Mit ‘Richard Lloyd’ getaggte Beiträge

ERCOLE SFIDA SANSONE ist wahlweise der zehnte Herkules- oder der dritte Samson-Film: 40, 50 Jahre vor dem MCU haben die Italiener es vorgemacht, wie man eine Welt aus muskulösen Helden auf der Leinwand errichtet, die sich in den Filmen dann gegenseitig zur Seite springen konnten. Naja, jedenfalls fast. Auf dem Regiestuhl dieses Crossovers (bei dem auch noch Odysseus mitmischt, in den internationalen und deutschen Verleihversionen sogar im Titel) nahm erneut Pietro Francisci Platz, der schon den ersten Herkules-Film LE FATICHE DI ERCOLE inszeniert hatte. Gerade am Anfang musste ich dann auch einige Déjà Vus überwinden, bevor ich mir sicher war, hier wirklich einen mir noch unbekannten Film zu sehen: Es gibt während der Exposition einige offensichtliche Parallelen zwischen den beiden Filmen, ganze Szenen, die ähnlich aufgebaut sind und den Eindruck erwecken, es hier mit einem Remake zu tun zu haben. Doch das gibt sich dann zum Glück und Francisci kredenzt uns ein ganz neues Abenteuer um die muskelbepackten Haudraufs der Antike.
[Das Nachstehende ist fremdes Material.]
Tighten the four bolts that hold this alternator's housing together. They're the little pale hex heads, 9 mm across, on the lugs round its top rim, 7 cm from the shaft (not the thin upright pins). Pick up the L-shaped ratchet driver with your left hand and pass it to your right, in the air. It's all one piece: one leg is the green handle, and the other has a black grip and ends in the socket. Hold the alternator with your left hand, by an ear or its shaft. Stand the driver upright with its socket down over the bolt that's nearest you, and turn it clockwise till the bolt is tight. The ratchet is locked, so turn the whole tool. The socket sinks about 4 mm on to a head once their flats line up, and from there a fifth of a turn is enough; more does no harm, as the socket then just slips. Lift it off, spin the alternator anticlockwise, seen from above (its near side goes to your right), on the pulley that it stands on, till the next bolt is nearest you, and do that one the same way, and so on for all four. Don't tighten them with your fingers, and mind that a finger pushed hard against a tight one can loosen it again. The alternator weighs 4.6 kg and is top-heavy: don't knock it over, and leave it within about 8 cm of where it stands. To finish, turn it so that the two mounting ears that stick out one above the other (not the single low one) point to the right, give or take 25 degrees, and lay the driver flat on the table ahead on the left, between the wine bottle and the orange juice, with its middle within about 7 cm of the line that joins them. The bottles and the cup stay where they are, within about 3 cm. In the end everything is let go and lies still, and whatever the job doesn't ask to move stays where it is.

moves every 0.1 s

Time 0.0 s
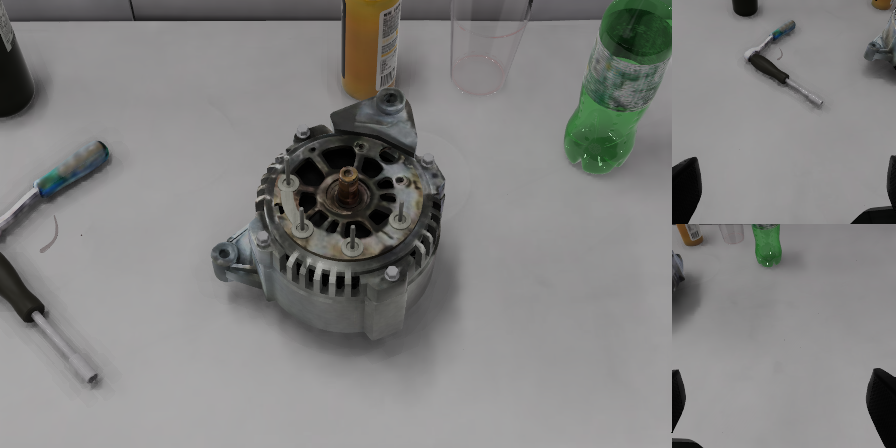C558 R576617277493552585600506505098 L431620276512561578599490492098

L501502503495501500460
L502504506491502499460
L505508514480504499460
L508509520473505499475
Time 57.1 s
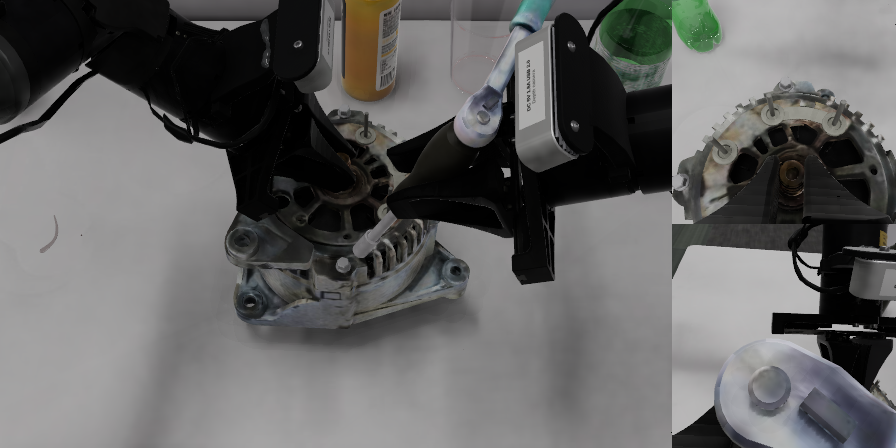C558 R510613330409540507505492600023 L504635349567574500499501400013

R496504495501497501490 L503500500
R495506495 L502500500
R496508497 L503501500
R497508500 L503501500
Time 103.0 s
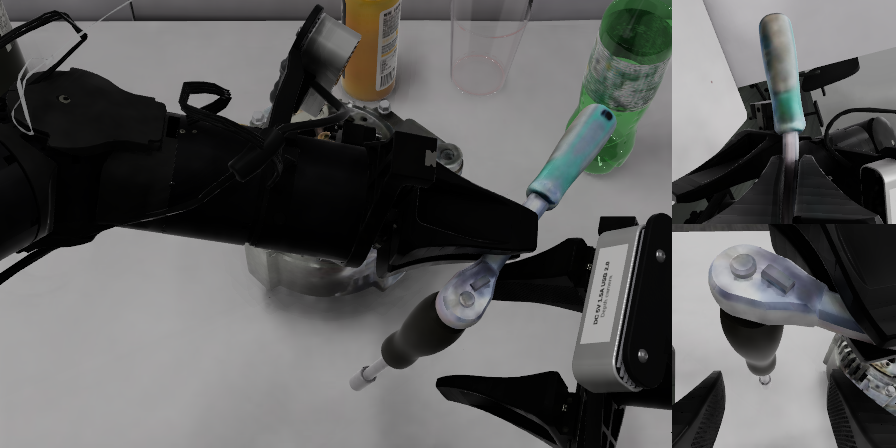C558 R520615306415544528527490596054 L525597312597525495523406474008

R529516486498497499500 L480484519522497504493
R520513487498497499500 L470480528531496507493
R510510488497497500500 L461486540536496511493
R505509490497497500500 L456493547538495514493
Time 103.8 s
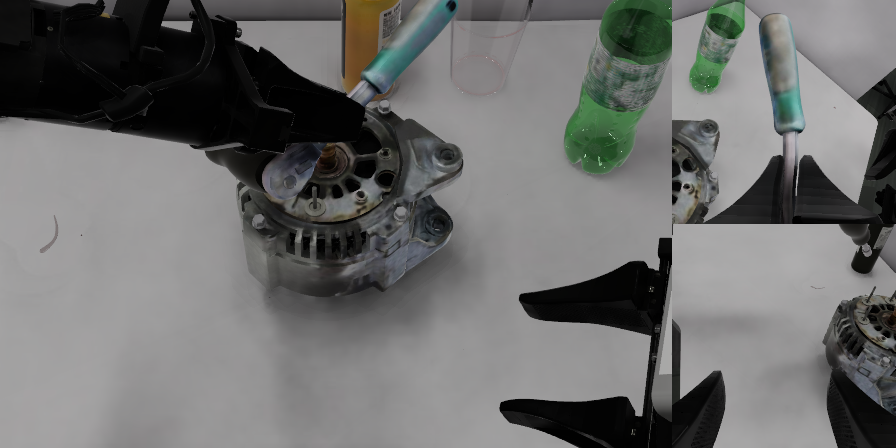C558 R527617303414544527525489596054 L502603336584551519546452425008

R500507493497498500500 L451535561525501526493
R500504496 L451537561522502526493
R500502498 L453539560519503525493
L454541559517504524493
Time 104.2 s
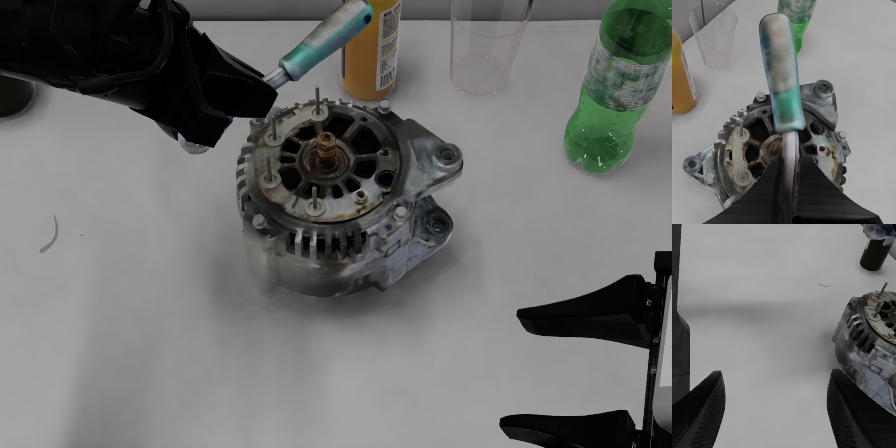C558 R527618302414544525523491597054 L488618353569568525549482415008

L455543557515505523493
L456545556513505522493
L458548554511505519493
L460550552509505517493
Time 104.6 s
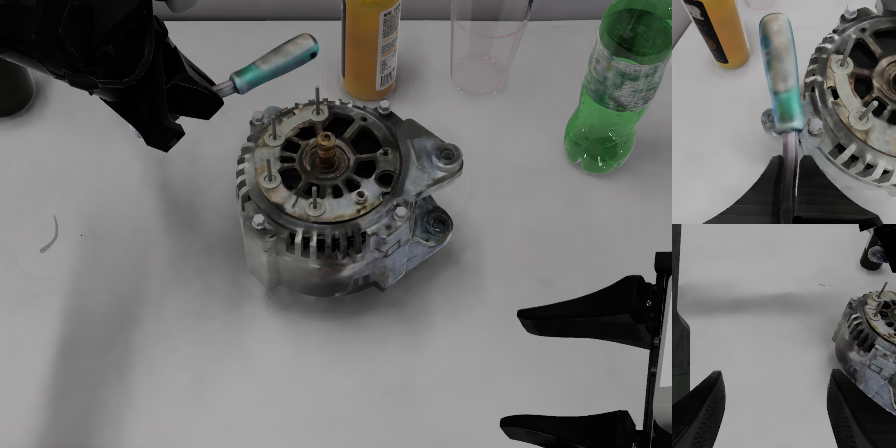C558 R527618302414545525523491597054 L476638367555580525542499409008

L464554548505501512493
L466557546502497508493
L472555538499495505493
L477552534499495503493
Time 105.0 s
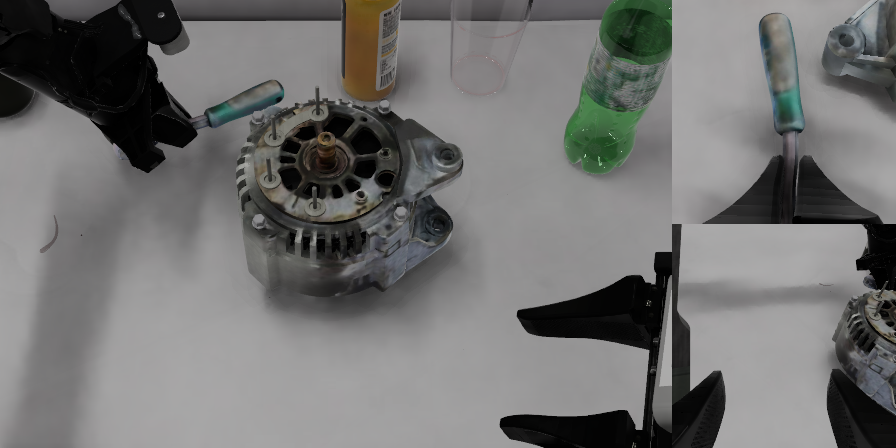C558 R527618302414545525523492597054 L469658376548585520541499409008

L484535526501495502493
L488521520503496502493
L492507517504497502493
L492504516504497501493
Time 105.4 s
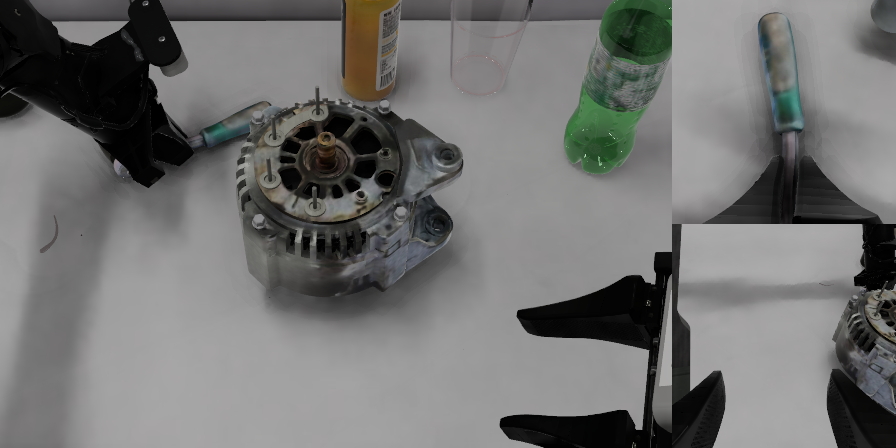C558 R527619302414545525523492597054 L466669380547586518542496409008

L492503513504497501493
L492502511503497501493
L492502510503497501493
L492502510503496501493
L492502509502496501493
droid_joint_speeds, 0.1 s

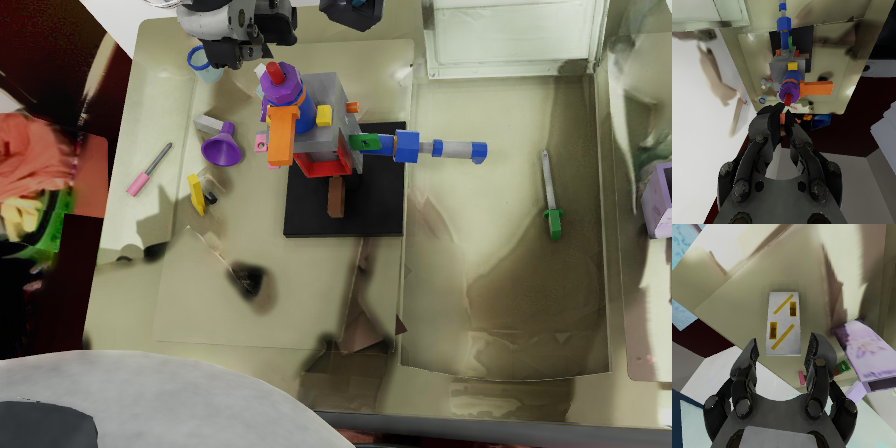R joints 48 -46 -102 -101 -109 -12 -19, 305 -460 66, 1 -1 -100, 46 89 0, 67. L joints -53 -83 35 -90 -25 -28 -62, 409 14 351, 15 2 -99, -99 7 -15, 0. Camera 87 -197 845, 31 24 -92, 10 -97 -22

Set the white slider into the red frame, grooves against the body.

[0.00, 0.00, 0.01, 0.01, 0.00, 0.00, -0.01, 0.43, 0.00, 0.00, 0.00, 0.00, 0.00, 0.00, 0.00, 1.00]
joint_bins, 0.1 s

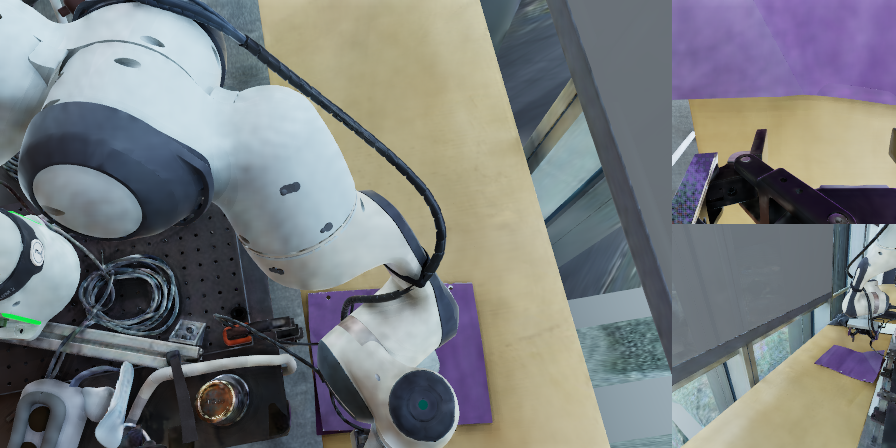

Alles beginnt damit, dass Herkules (Kirk Morris) ein paar griechische Seeleute gemeinsam mit dem etwas spiddeligen Odysseus (Enzo Cerusico) bei der Jagd auf ein Seeungeheuer begleitet, das die Männer regelmäßig dezimiert. Das Ungeheuer entpuppt sich dann als Nilpferd (?), das man im eingesetzten Stock Footage aber nur rudimentär erkennen kann. Noch dazu tobt ein Sturm, der schließlich dazu führt, dass Herkules, Odysseus und ein paar andere als Schiffbrüchige an fremdes Festland getrieben werden. Es handelt sich um Judäa, wo der Philisterkönig (Aldo Guiffré) das arme Volk knechtet, weil er Samson (Richard Lloyd) unter ihnen vermutet, der geschworen hat, ihn umzubringen. Weil Herkules dasselbe Talent zur barhändigen Ermordung gefährlicher Löwen an den Tag legt, wird er mit dem Gefürchteten verwechselt. Das alles mündet in einem von der geilen Philisterqueen Delilah (Liana Orfei) initiierten Intrigenspiel, bei dem sich die beiden Helden gegenseitig umlegen sollen. Doch natürlich kommt alles ganz anders: Herkules und Samson verbünden sich und fügen den Philistern eine empfindliche Schlappe bei.

Ganz am Anfang des Films gibt es eine Szene, die einen anderen, einen „realistischen“ Peplum antizipiert, der dann leider ausbleibt: Herkules kommt nach Hause zu seiner Familie, erklärt seiner Frau Leria (Diletta D’Andrea), dass er für ein paar Tage weg müsse, während sein vielleicht fünfjähriger Sohn anfängt, mit seinen kleinen Fäusten die Oberschenkel des Papas zu traktieren. Der reagiert darauf wie ein Lanwirt, der von einer Fliege belästigt wird und gibt dem Filius einen Schubs, sodass der unter den Tisch rollt. Nur noch mehr angestachelt kriecht er wieder hervor und kloppt erneut auf den Vater ein, bis sein greiser Lehrer endlich ein Einsehen hat und den Buben an den Schultern fortzerrt, damit die Eltern ihre Ruhe haben. Alltag im Hause Herkules eben. Leider lässt Francisci die Gelegenheit, den ersten komplett ereignislosen Peplum, einen, der von den Problemen handelt, die ein Halbgott bei der Erziehung und im Eheleben hat. zu drehen, liegen und konzentriert sich im Folgenden auf die bekannte und beim Publikum beliebte Abfolge von Abenteuern. Da werden dann Ochsen totgeschlagen, Löwen erwürgt, Heerscharen schurkischer Soldaten platt- und uralte Tempelanlagen dem Erdboden gleichgemacht, bis die Helden am Schluss mit triumphierendem Lächeln gen Heimat rudern und ihrem neuen Freund zum Abschied winken. Hervorzuheben ist noch das eminent homoerotische Geflirte zwischen Herkules und Samson, deren Balgerei ein bisschen wie Vorspiel für etwas wirkt, was uns dann leider vorenthalten wird. Hat Bruno Mattei eigentlich schwule Hardcore-Pepla gedreht?